Magdi Ismail, Aisha Metwally, Adel Farghaly, John Bruce, Liang-Feng Tao AND James L. Bennett
Department of Parasitology, Zagazig University School of Medicine, Zagazig, Egypt; Theodor Bilharz Research Institute, Department of Pharmacology, Warrak El-Hadar, Imbaba, Giza, Egypt; Center for Tropical Diseases, University of Massachusetts at Lowell, Lowell, Massachusetts; Department of Pharmacology and Toxicology, Michigan State University, East Lansing, Michigan

To determine if resistance/tolerance to the antischistosomal drug praziquantel (PZQ) is appearing in Egyptian villages within the Nile delta region, where it has been used extensively, we treated 1,607 infected villagers and observed that 321 required one additional treatment while 89 villagers required two additional treatments; 24 of the 89 were still not cured after a third dose of this drug.
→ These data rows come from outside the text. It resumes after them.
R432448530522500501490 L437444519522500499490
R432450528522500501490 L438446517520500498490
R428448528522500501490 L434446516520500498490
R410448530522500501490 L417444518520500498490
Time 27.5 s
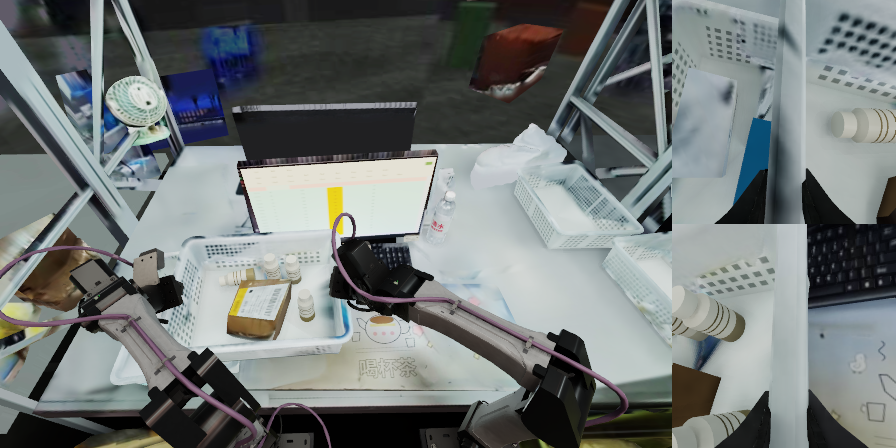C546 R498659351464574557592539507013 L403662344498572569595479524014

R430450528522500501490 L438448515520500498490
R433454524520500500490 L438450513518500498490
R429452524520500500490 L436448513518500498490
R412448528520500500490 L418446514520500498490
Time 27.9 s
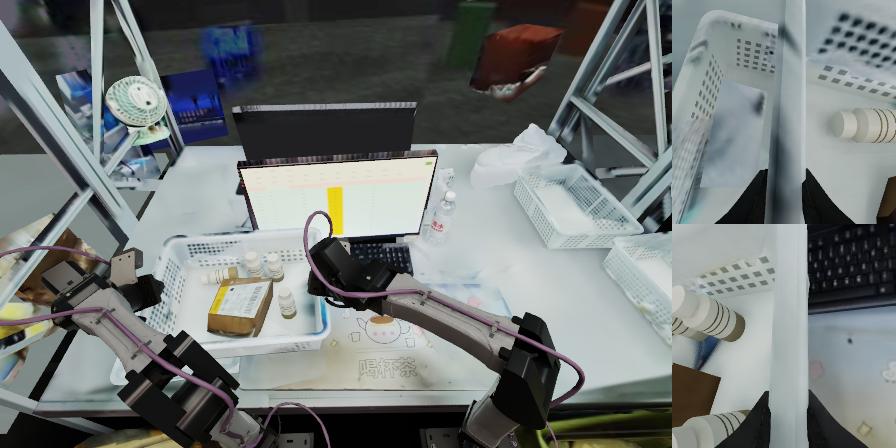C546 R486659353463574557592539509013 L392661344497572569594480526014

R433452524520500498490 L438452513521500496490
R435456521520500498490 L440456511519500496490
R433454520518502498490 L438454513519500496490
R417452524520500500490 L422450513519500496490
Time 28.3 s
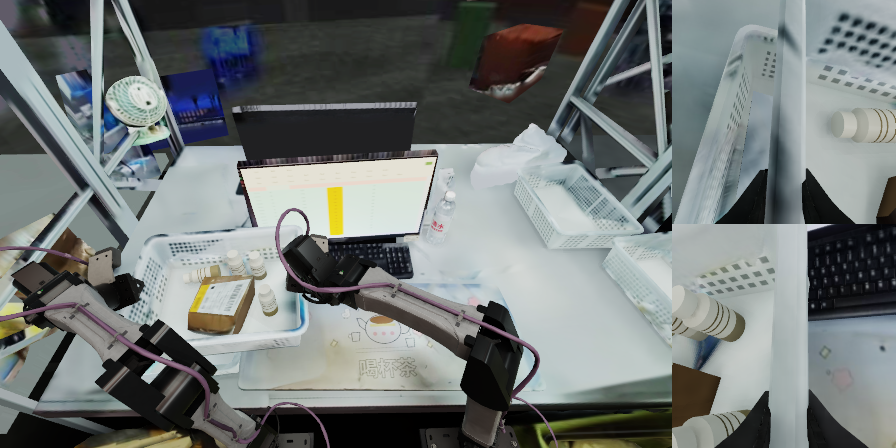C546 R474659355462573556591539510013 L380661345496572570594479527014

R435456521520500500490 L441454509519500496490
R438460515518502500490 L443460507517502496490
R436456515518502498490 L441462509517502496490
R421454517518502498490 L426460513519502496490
Eggs were isolated from fecal samples and serum was isolated from blood taken from seven villagers successfully treated after a single dose and from 14 villagers not successfully treated after two or three doses of PZQ. The eggs were used to establish infections in mice (isolates), which were then treated six weeks after infection with three different doses of PZQ. Serum was used to determine the concentration of PZQ in the infected humans. Three of the egg isolates from the 14 villagers that could not be treated with three doses of PZQ produced infections in mice that were statistically less responsive to PZQ when compared with isolates obtained from patients that were cured after a single dose of this drug. Pharmacokinetic parameters were the same in patients treated successfully after a single dose versus those not treated successfully following two or three doses, thus eliminating the possibility that poor cure rates among infected villagers was due to a decrease in PZQ bioavailability. From our data, approximately 1–2.4% of the villagers treated with PZQ could not be completely cured of their infection and three of every 1,000 treated villagers may harbor parasites that can tolerate high doses of PZQ. These results indicate that the extensive use of PZQ in the Nile delta region of Egypt has not resulted in a dramatic change in the efficacy of this drug. The isolation of schistosomes that are less susceptible to PZQ may be a warning signal that will require establishment of a monitoring system, similar to the one we have developed, to determine if the precentage of patients that cannot be cured by PZQ is increasing. Furthermore, if that percentage begins to increase over time, it will be critical to determine, by pharmacologic methods reported in this study, whether isolates obtained from uncured patients are becoming increasingly resistant to PZQ.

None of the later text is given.